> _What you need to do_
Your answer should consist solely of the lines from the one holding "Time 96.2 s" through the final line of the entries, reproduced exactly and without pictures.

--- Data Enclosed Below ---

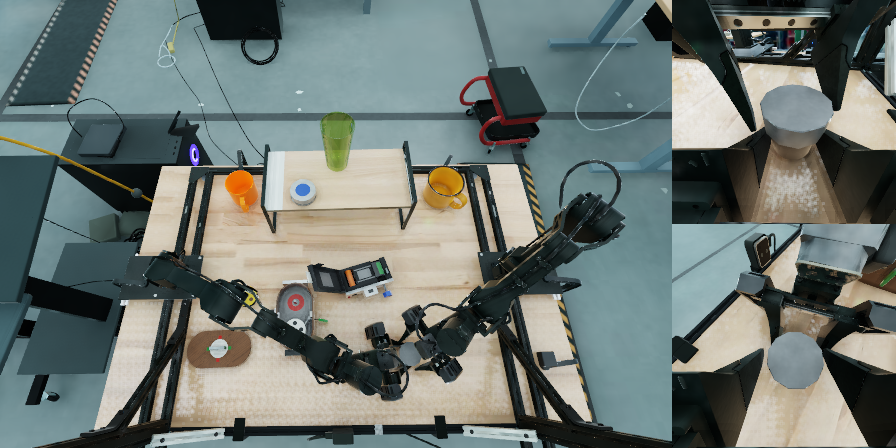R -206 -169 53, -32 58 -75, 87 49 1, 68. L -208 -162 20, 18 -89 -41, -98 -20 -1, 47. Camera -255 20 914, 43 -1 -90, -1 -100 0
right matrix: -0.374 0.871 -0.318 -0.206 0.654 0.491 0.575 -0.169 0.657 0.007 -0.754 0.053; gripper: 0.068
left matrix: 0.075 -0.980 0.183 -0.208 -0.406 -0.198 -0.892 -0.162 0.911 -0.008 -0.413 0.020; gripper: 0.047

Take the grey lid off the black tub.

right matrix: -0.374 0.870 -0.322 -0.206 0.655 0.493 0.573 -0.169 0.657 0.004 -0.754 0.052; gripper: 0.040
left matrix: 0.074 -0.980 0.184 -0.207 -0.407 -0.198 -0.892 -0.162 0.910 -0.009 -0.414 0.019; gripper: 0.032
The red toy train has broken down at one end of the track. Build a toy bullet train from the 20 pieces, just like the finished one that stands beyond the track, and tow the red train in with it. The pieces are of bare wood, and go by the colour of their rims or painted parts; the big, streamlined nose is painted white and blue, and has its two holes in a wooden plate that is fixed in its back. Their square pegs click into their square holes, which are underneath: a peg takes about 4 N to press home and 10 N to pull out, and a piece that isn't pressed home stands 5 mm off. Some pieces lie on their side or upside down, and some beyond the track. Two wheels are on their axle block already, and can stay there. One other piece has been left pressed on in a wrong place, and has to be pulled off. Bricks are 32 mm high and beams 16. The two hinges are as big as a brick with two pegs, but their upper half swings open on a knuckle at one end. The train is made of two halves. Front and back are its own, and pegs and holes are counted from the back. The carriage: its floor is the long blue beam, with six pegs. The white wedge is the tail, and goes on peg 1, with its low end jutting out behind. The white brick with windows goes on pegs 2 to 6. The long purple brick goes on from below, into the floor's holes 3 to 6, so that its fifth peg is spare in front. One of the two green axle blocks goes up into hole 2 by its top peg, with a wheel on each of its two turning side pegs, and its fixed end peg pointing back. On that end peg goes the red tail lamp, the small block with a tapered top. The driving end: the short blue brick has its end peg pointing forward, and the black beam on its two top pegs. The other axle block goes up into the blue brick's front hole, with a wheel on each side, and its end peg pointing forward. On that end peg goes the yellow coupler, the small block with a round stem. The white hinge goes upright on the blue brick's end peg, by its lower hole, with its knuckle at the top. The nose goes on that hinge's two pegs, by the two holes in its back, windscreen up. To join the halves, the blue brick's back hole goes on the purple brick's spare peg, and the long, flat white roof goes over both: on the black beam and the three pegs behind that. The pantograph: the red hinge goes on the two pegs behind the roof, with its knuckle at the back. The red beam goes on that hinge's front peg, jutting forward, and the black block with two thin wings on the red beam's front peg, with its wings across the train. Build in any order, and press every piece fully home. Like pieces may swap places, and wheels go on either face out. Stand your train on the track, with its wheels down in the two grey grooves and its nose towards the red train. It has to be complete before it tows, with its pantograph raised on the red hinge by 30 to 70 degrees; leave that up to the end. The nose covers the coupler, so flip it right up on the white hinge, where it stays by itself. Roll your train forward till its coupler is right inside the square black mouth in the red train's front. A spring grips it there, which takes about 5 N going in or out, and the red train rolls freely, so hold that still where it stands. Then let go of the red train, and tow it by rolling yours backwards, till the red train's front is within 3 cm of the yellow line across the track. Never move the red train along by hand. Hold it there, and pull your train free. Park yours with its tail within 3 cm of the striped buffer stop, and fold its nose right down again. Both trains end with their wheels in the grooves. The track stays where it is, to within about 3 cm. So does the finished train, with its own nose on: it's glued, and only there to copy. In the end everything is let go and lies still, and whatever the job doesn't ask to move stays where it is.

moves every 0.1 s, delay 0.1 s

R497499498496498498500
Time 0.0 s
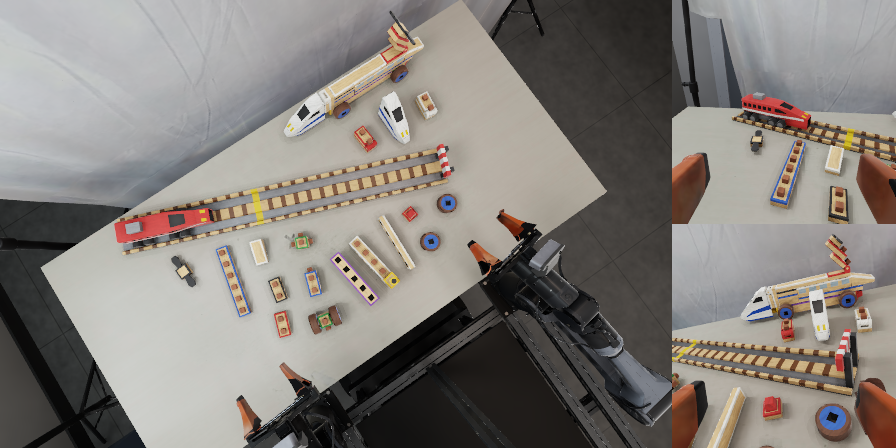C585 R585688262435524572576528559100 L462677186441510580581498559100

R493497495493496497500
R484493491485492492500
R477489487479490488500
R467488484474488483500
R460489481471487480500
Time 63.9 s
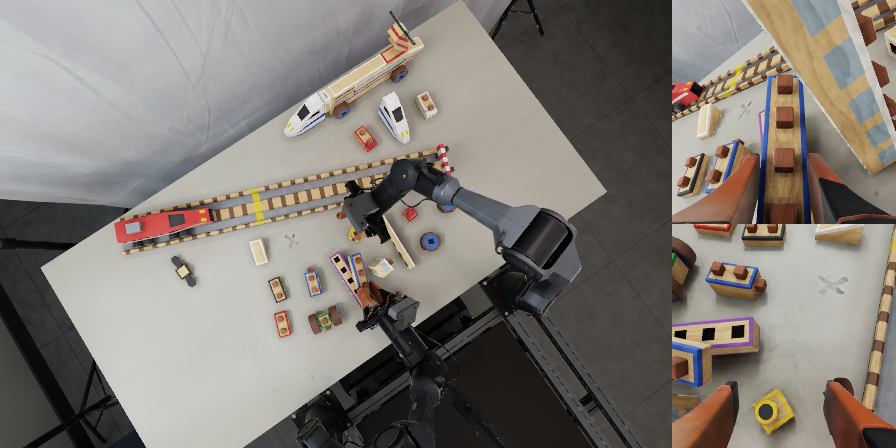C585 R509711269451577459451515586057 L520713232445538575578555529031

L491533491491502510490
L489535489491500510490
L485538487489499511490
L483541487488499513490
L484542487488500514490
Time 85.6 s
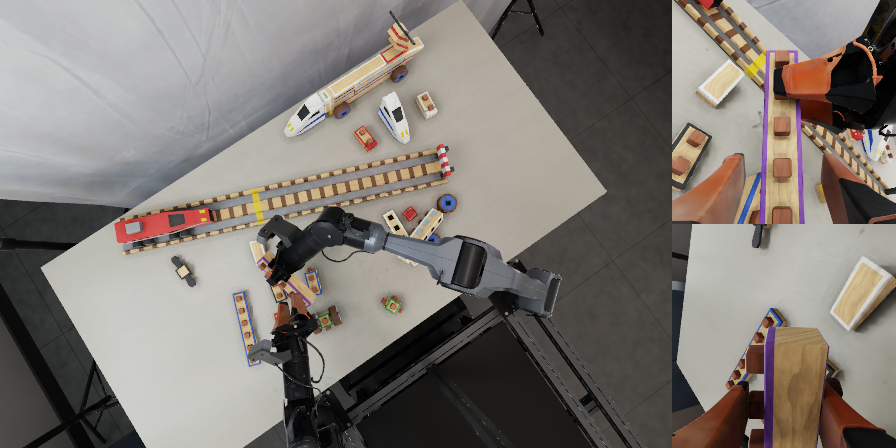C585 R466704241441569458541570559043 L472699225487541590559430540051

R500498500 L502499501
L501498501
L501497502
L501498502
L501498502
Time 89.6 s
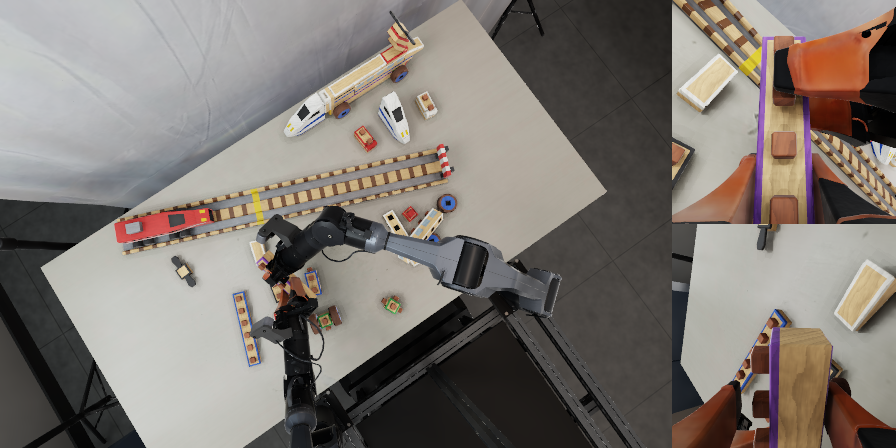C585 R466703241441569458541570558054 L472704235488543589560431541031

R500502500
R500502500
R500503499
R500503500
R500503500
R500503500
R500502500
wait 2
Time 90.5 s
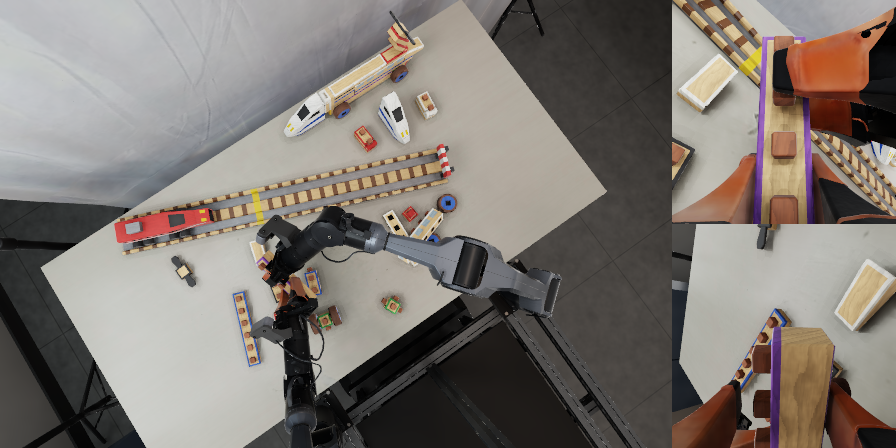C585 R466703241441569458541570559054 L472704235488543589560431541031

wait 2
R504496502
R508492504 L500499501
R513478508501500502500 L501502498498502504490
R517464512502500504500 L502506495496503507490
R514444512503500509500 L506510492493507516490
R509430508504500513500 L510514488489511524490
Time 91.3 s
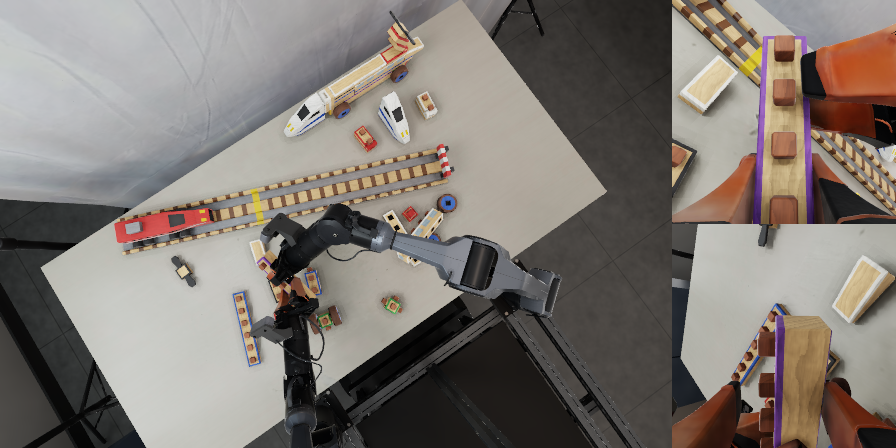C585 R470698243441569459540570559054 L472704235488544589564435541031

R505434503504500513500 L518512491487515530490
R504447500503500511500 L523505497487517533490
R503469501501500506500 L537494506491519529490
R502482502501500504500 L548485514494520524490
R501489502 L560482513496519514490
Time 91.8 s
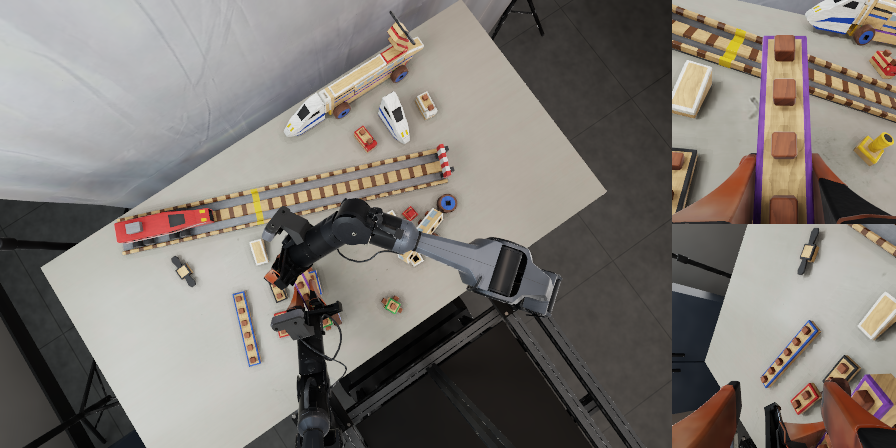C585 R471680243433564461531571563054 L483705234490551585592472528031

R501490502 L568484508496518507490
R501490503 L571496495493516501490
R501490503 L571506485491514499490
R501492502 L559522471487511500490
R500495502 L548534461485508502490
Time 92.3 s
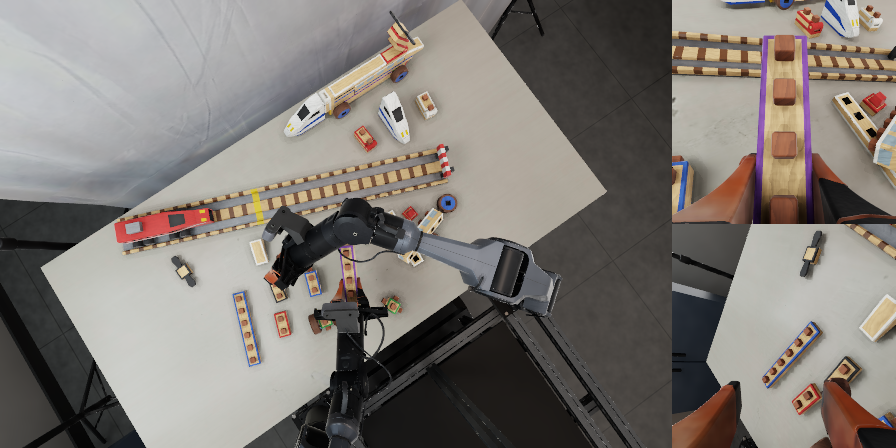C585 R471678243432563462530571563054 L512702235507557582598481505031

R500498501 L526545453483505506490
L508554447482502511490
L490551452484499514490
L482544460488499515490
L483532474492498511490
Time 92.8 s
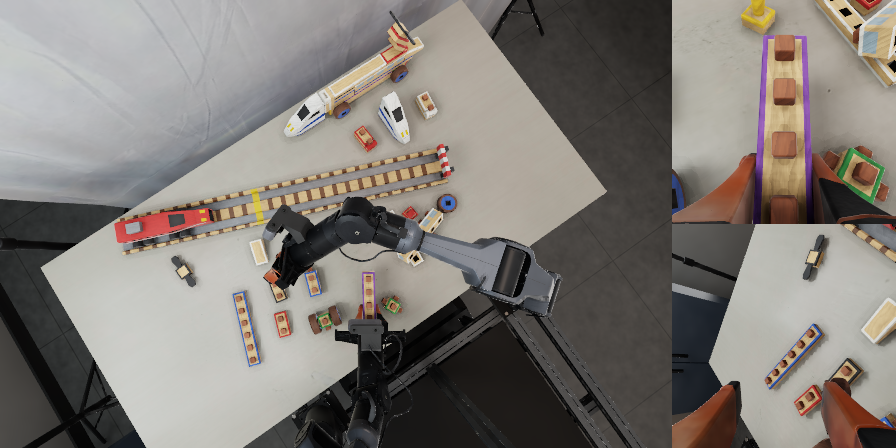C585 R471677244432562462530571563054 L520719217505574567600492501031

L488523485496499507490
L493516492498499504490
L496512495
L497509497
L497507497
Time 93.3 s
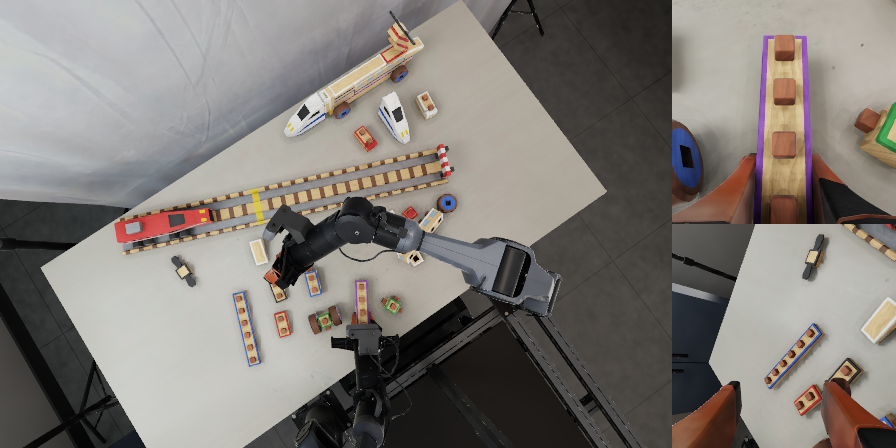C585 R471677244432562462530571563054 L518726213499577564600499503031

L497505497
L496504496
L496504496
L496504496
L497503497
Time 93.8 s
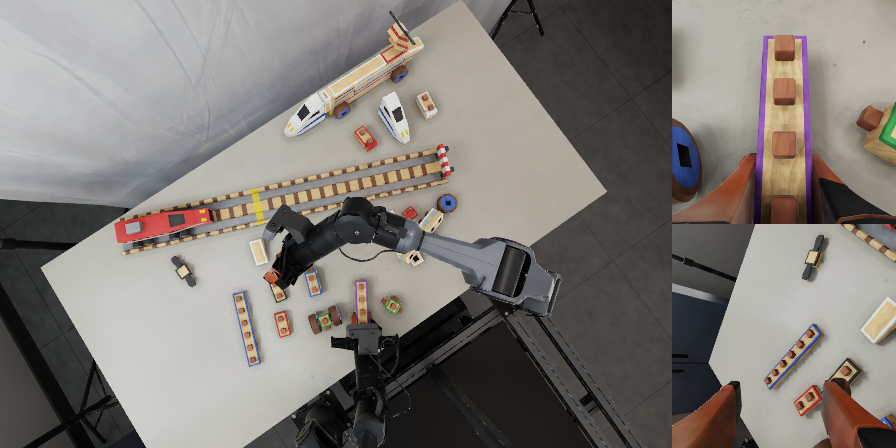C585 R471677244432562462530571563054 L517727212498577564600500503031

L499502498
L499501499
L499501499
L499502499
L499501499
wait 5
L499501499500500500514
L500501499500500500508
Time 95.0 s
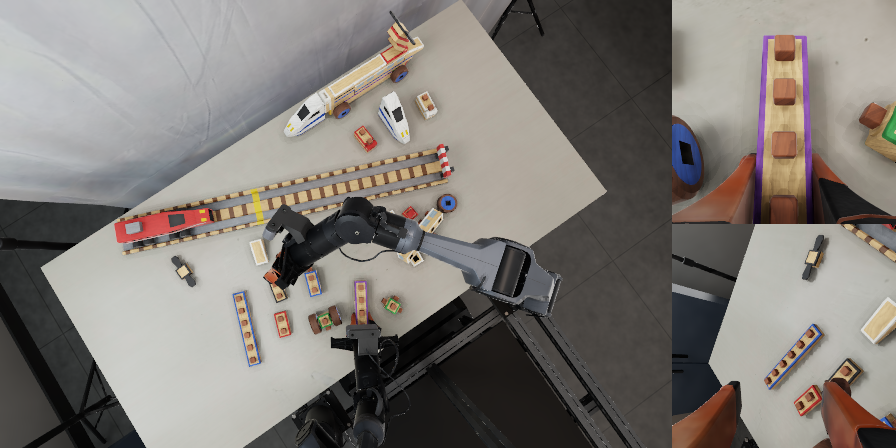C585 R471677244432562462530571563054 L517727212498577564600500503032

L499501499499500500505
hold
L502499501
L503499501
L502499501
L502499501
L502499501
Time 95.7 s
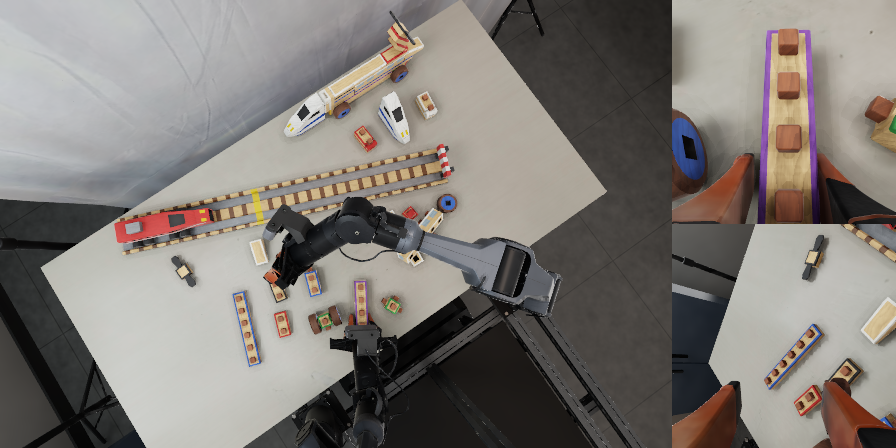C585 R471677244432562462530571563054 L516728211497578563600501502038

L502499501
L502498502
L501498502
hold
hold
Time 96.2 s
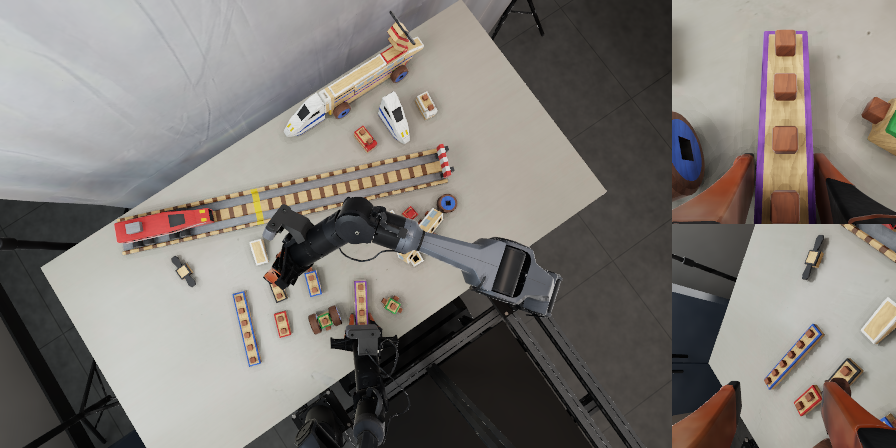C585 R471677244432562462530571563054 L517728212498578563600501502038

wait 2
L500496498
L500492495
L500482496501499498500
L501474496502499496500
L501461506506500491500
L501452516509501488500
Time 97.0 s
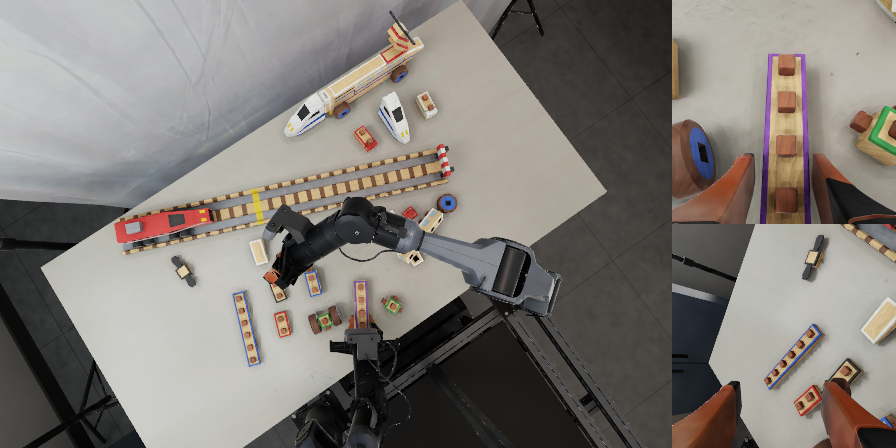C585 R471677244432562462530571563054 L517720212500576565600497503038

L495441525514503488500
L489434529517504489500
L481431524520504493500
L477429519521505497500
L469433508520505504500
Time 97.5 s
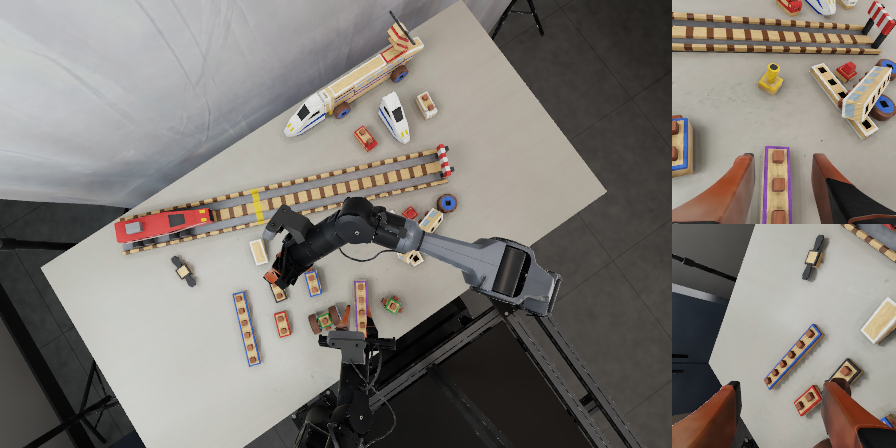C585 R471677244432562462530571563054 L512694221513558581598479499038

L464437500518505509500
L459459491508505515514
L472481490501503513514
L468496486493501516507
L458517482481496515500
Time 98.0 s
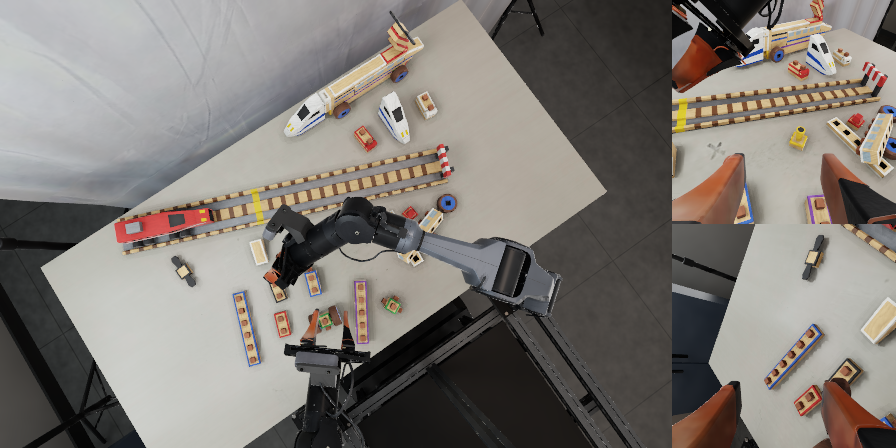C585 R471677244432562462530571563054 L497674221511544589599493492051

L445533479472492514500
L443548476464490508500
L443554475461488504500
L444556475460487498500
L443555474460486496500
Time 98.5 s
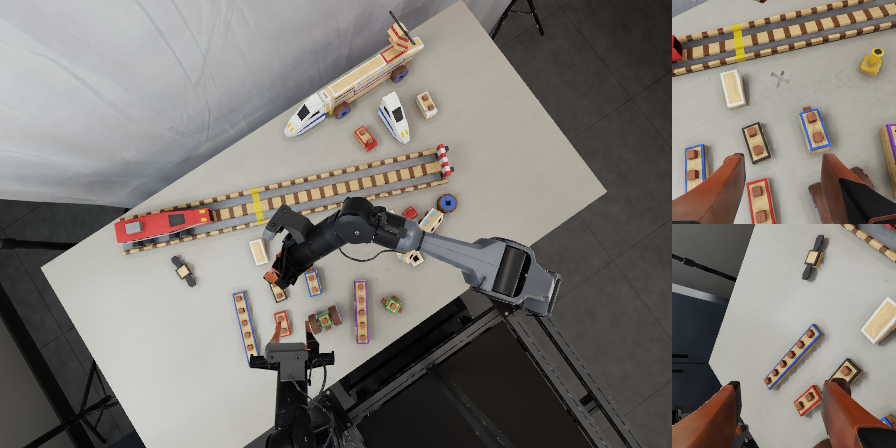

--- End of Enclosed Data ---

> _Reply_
Time 96.2 s
C585 R471677244432562462530571563054 L517728212498578563600501502038

wait 2
L500496498
L500492495
L500482496501499498500
L501474496502499496500
L501461506506500491500
L501452516509501488500
Time 97.0 s
C585 R471677244432562462530571563054 L517720212500576565600497503038

L495441525514503488500
L489434529517504489500
L481431524520504493500
L477429519521505497500
L469433508520505504500
Time 97.5 s
C585 R471677244432562462530571563054 L512694221513558581598479499038

L464437500518505509500
L459459491508505515514
L472481490501503513514
L468496486493501516507
L458517482481496515500
Time 98.0 s
C585 R471677244432562462530571563054 L497674221511544589599493492051

L445533479472492514500
L443548476464490508500
L443554475461488504500
L444556475460487498500
L443555474460486496500
Time 98.5 s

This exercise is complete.